Suppose you are looking at the reaction aA + bB → cC + dD. You can compute each of these molecules at two computational levels; lets call these M1 and M2. Then the reaction energy is

ΔEM1 = cEM1(C) + dEM1(D) – aEM1(A) – bEM1(B)
ΔEM2 = cEM2(C) + dEM2(D) – aEM2(A) – bEM2(A)

Now, if the two computational methods are reasonably complete, then ΔEM1 ≈ ΔEM2. This can also be true if the reaction has been selected such that one might expect very good cancellation of errors. In this case, the overall problems in computing the reactants are similar to the problems computing the products, and so these problems (i.e., errors) will cancel off. So, if we have the latter condition (a reaction constructed to obtain excellent cancellation of errors), then we might be able to exploit this idea in order to obtain energies of large molecules with a large method while avoiding to actually have to do these very large computations!

How does this work? Let’s suppose the largest molecule in the reaction is molecule C. Since

ΔEM1 ≈ ΔEM2

then

cEM1(C) + dEM1(D) – aEM1(A) – bEM1(B) ≈ cEM2(C) + dEM2(D) – aEM2(A) – bEM2(B)

cEM1(C) ≈ cEM2(C) + d[EM2(D) – EM1(D)] – a[EM2(A) – EM1(A)] – b[EM2(B) – EM1(B)]

and so

cEM1(C) ≈ cEM2(C) + Σ ci(EM2(i) – EM1(i))

So, we can get the energy of the big molecule C at the big method M1 by computing the energy of the big molecule C at the smaller method M2 along with computing all of the other molecules at both levels. If these other molecules are significantly smaller than molecule C, there can be considerable time savings here. This is the idea presented in a recent article by Raghavachari.1

The key element here is a systematic means for generating appropriate reactions, ones that (a) involve small molecules other than the molecule of interest and (b) get good cancellation of errors. Raghavachari comes up with a systematic way of creating a reaction with ever larger reference molecules. This is analogous with the methodology presented by Wheeler, Schleyer and Allen.2 Basically, the method decomposes the molecule of interest into smaller molecules that preserve the immediate chemical environment around each heavy atom, a method they call CBH-2 (connectivity-based hierarchy). The reaction below is an example of the CBH-2 decomposition reaction for methionine. (Note that CBH-2 is essentially a homodesmotic reaction and CBH-3 is essentially the group equivalent reaction I defined years ago.3)

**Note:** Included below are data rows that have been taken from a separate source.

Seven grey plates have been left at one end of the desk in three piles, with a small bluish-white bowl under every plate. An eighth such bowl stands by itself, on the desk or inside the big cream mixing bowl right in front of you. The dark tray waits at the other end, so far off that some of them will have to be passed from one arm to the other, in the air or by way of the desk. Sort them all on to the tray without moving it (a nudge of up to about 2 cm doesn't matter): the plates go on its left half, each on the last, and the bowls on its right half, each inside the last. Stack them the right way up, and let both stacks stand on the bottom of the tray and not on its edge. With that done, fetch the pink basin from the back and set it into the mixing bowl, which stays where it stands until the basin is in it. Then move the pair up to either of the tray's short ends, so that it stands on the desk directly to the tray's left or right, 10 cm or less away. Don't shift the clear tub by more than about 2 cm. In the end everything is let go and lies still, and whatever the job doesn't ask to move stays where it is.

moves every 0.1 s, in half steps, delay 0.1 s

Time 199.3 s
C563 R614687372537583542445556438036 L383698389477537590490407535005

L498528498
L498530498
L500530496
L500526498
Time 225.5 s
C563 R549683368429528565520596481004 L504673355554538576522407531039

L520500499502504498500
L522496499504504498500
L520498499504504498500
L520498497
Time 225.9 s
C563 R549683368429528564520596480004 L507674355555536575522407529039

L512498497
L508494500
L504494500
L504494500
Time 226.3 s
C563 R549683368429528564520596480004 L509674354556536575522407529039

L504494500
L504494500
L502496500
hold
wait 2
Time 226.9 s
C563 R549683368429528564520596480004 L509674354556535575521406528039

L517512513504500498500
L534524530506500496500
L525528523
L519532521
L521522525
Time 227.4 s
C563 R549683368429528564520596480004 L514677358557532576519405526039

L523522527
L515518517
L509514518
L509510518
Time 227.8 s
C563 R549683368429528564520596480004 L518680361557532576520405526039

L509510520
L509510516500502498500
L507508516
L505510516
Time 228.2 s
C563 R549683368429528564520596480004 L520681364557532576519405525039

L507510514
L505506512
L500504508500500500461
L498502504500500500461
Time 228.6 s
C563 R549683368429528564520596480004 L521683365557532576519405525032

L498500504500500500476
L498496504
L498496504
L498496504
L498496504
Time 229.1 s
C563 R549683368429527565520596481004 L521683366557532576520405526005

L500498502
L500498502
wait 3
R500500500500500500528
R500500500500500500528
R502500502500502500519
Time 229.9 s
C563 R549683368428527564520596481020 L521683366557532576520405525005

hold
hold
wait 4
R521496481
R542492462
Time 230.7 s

They apply the concept towards computing the energy of larger molecules (having 6-13 heavy atoms) at CCSD(T)/6-31+G(d,p) by only having to compute these large molecules at MP2/6-31+G(d,p). For a set of 30 molecules, the error in the energy of the extrapolated energy vs. the actual CCSD(T) energy is 0.35 kcal mol-1.

One of the advantages of this approach is that the small molecules are used over and over again, but they need be computed only twice, once at CCSD(T) and once at MP2.

This is certainly an approach that has been implicitly employed by many people for a long time, but here is made explicit and points towards ways to apply it even more widely.

References

(1) Ramabhadran, R. O.; Raghavachari, K. "Extrapolation to the Gold-Standard in Quantum Chemistry: Computationally Efficient and Accurate CCSD(T) Energies for Large Molecules Using an Automated Thermochemical Hierarchy," J. Chem. Theor. Comput. 2013, ASAP DOI: 10.1021/ct400465q.

(2) Wheeler, S. E.; Houk, K. N.; Schleyer, P. v. R.; Allen, W. D. “A Hierarchy of Homodesmotic Reactions for Thermochemistry,” J. Am. Chem. Soc. 2009, 131, 2547-2560, DOI: 10.1021/ja805843n.

(3) Bachrach, S. M. “The Group Equivalent Reaction: An Improved Method for Determining Ring Strain Energy,” J. Chem. Ed. 1990, 67, 907-908, DOI: 10.1021/ed067p90.